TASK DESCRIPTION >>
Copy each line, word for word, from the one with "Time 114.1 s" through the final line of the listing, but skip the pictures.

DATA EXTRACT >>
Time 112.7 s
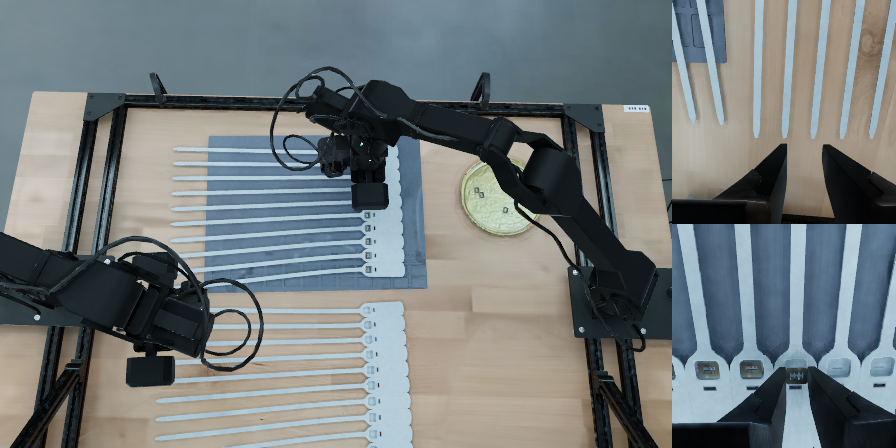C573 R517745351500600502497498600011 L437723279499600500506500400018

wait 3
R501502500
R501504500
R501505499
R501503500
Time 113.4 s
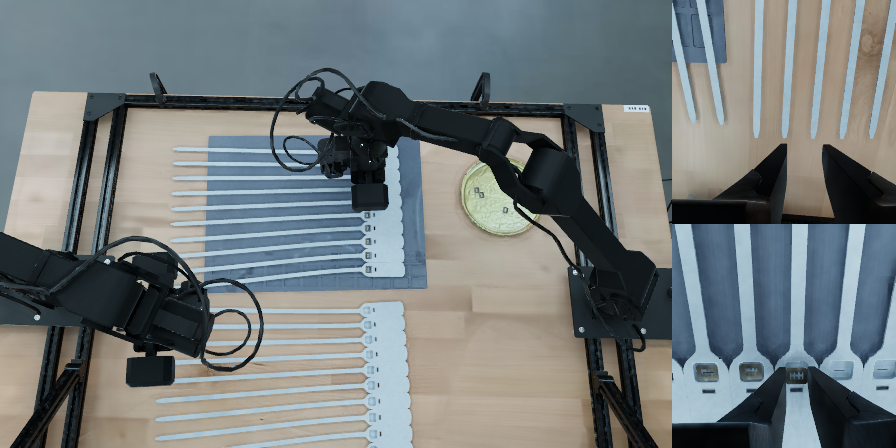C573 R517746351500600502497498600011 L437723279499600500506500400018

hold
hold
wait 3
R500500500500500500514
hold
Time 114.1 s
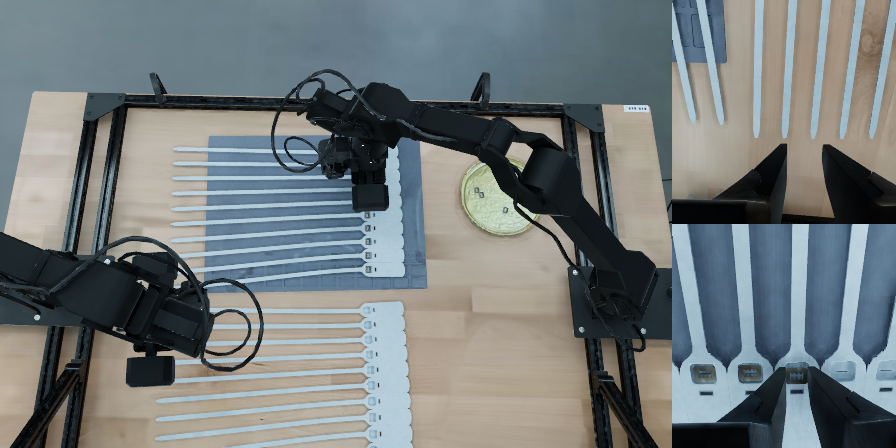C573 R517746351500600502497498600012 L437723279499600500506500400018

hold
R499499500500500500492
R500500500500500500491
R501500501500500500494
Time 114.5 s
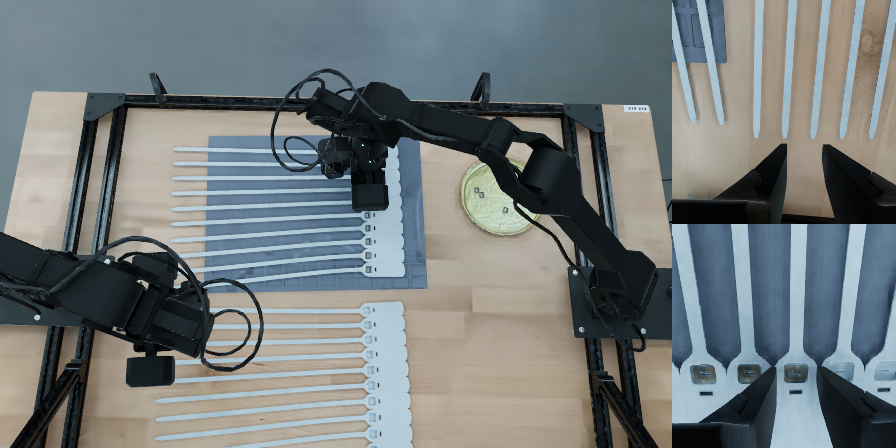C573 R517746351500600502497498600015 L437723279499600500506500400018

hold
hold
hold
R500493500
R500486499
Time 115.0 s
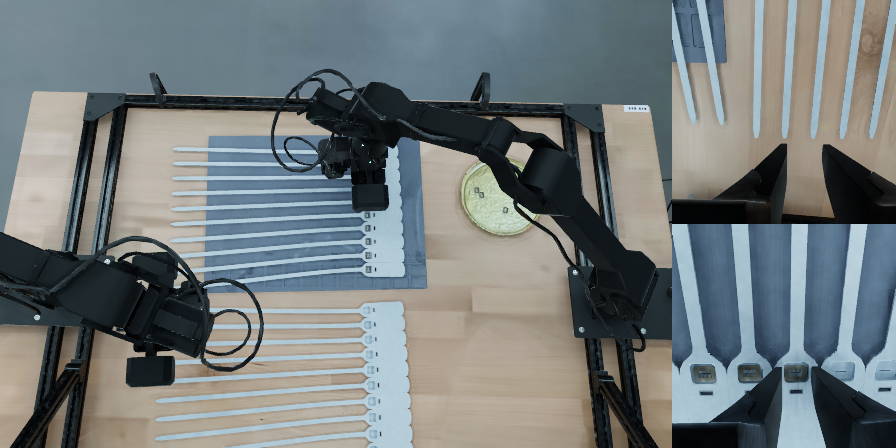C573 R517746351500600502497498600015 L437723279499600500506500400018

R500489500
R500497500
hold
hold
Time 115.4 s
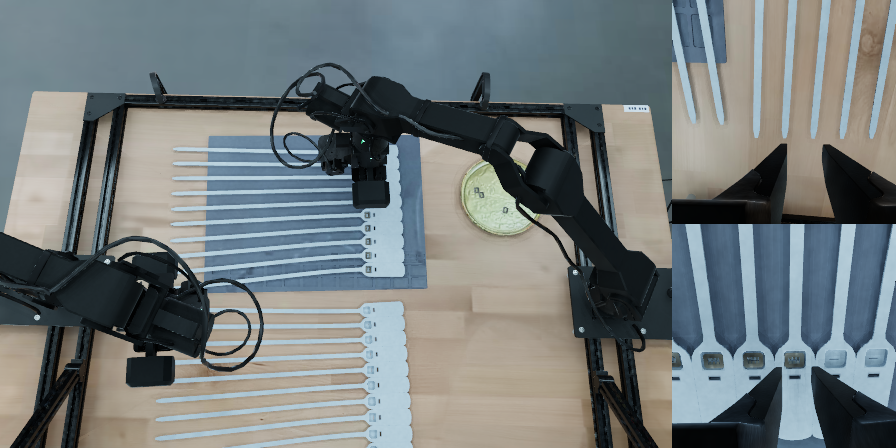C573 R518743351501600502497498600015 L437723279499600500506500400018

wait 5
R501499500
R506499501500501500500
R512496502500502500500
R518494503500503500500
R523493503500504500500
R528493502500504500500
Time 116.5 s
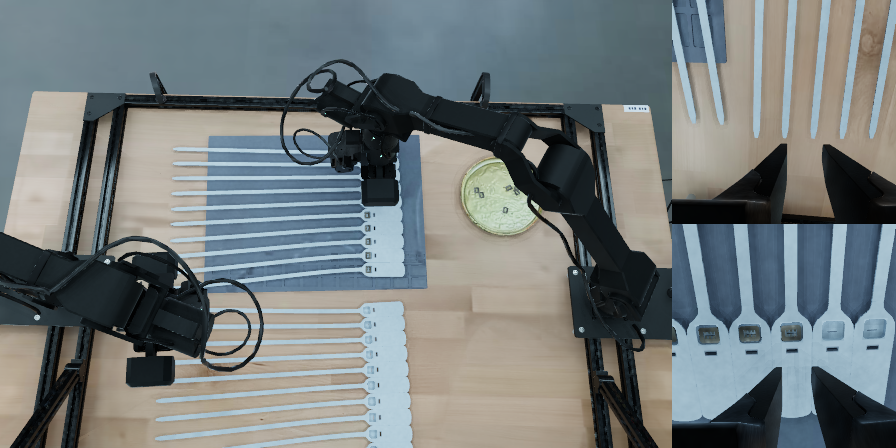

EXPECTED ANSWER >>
Time 114.1 s
C573 R517746351500600502497498600012 L437723279499600500506500400018

hold
R499499500500500500492
R500500500500500500491
R501500501500500500494
Time 114.5 s
C573 R517746351500600502497498600015 L437723279499600500506500400018

hold
hold
hold
R500493500
R500486499
Time 115.0 s
C573 R517746351500600502497498600015 L437723279499600500506500400018

R500489500
R500497500
hold
hold
Time 115.4 s
C573 R518743351501600502497498600015 L437723279499600500506500400018

wait 5
R501499500
R506499501500501500500
R512496502500502500500
R518494503500503500500
R523493503500504500500
R528493502500504500500
Time 116.5 s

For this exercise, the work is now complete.